Writer's picture: Ashok K PandeyAshok K Pandey

By Ashok Pandey and Amit Kumar


Sir Ken Robinson (1950-2020), in his famous Ted talk “Do Schools Kill Creativity?” shook the conscience of educators worldwide. “Explorer’s Academy,” he answered to school children, who wanted to know what he would like to call his dream school. As NEP 2020 takes-off, amid high expectations, we need to future proof education.


Everything revolves around teaching and learning. Pedagogy must evolve to make education more experiential, holistic, inquiry-driven, discussion-based, flexible and enjoyable. Linking curriculum with industry and real-life will engage the learners. The pedagogy must also shun predictable pattern. The stimulus-response-learning model should give way to meeting challenges, experiencing the excitement and owning of knowledge.

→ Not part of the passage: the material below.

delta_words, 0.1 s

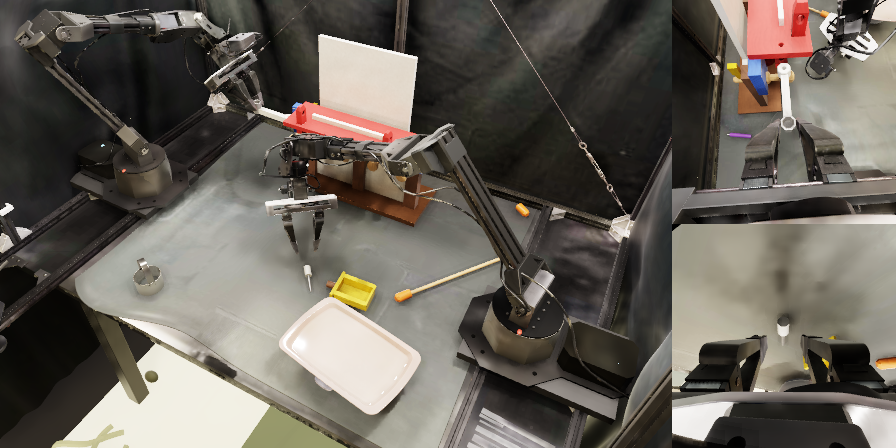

Health and well-being is important. The Lancet report on Child and Adolescent Health, 2019 concludes that addressing the challenge of malnutrition and overweight is essential to ensure optimal cognitive growth, overall health and productivity. In India, successive Governments have launched many schemes to improve food and nutrition for children. However, there is a need to integrate physical well-being, nutrition efficiency, and emotional health linking with quality education. NEP 2020 acknowledges that undernourished and unwell children cannot learn optimally and proposes that well trained social workers, counsellors, and community will support the schooling system.


Access to technology is access to education. COVID-19 exposed schools’ unpreparedness to move online and digital inequalities. It also reinforced the need to accelerate efforts to embed technology in education. The universal learning design must encompass digital literacy, digital pedagogy, technology embedded-lesson plans, AI-fostered flexible assessments, differential group-work and assignments. Online teaching is not about watching videos or listening to podcasts passively. Asynchronous engagements must inspire curiosity to learn more.


Active learning and engagement are crucial to a joyful learning experience. Gamification of content eliciting decision making, problem-solving and collaboration are at the heart of remote learning. In-service teacher training must focus on digital capacity building. Alternate interventions through television, radio, community broadcast may continue, but efforts must speed-up to cover every village in the country within the ambit of broadband availability.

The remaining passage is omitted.